Saturday, May 12, 2012

Same Song, Different Dance?

Let me tell you a cautionary tale, one you probably already know...

Your company has some burdens, costs of doing business where you live.  Could be property taxes, licenses, etc.  Mandated costs that you have a legal obligation to pay.  You price your product to make sure you cover those costs, but even then you don't have full control over your prices.  There are still limits to the price for which you can realistically sell your product.

Then some business from out-of-state, one who has lower costs because of his geographical advantages and lack of obligations, comes in and wants to sell what you sell, but at a lower price.  Of course, he is only doing it to gain market share and hopefully put you out of business, nothing different than you would do.

Then only difference is that he has no skin in the game.  He pays nothing to your state.  He employs nobody in your area.  He doesn't even have to follow all the same rules you have to follow.

As he takes away your market share, you don't just lose profits.  You lose the ability to cover those fixed costs, those legal obligations.  You have to either find ways to charge more to your existing customers, or go out of business.  It is a lose-lose proposition.

And when you can no longer pay your obligation to the state, the local economy loses and more people are out of work, thus scrambling to find the lowest cost anything, regardless of the consequences.  It is a vicious downward spiral.  To top it all off, at the end of the day, there is no control over what this out-of-stater might do after you are gone.

Seem unfair?

Some of you might think I'm talking about the Main Street Fairness Act, sales tax, and Amazon.  Funny thing is that there is a parallel problem going on that also fits this story all too well.

Electricity.

The State of Michigan has regulations and burdens on the two utilities - Consumers Energy and DTE - including making them invest heavily in renewable energy - a worthy but expensive venture.  The state also requires them to have the ability to offer power to every potential customer in the state.  And the state controls the prices they can charge to their customers.  Currently the state allows a 10% cap on out-of-state electricity to be sold in MI.  Some people want to raise that cap to potentially near 40% - but without releasing our two utilities from their expensive burdens.  Sure, a few people would save money on electricity for a short period of time, but the ramifications to the economy would be felt far beyond the savings.

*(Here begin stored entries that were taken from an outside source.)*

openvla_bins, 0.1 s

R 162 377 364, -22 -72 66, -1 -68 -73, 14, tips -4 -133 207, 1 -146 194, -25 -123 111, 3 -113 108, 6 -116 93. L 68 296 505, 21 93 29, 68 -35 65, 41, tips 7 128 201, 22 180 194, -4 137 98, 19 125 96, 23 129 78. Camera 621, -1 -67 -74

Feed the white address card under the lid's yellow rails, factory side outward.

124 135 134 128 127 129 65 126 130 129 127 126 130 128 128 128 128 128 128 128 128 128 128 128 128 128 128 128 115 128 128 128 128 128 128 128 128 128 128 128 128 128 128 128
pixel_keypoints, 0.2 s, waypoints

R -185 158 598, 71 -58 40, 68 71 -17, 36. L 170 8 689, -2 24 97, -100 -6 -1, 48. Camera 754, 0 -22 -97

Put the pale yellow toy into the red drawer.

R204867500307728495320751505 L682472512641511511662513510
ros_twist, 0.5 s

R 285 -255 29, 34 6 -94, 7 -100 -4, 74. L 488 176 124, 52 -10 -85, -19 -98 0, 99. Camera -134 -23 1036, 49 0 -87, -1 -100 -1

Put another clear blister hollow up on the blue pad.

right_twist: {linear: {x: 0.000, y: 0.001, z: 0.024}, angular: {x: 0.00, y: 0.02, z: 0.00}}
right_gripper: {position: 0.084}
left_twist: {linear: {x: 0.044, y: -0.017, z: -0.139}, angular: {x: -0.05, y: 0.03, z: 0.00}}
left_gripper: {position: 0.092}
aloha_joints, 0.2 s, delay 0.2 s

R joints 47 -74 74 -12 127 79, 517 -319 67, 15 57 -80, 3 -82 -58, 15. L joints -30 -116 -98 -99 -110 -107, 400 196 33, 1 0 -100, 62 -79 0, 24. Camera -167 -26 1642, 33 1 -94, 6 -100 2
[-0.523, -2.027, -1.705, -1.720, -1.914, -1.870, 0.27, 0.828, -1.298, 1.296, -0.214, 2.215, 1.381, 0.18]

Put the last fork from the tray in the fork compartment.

You would think that with all the discussion on the Main Street Fairness Act and what allowing Amazon to work without the same burdens as other businesses is doing to local economies everywhere, people would get the ramifications.  Instead we have to fight the same old fight one industry at a time.

The song remains the same.  Maybe we need to change the dance?

-Phil Wrzesinski
www.Philsforum.com

PS  This is a departure from my usual types of posts.  I don't like to get political, just want to point out that the same conversation we are having here in retail is happening in all kinds of industries.  Before anyone bashes me about free market, etc., I get the concepts of free market economies and competition and how at the end of the day the customer should be in control.  The two issues here are first, that the market isn't free.  Different companies face different - legally mandated - burdens.  And second, the customer doesn't understand the economic impacts beyond his or her own pocketbook.  Someone somewhere has to pay for lower prices.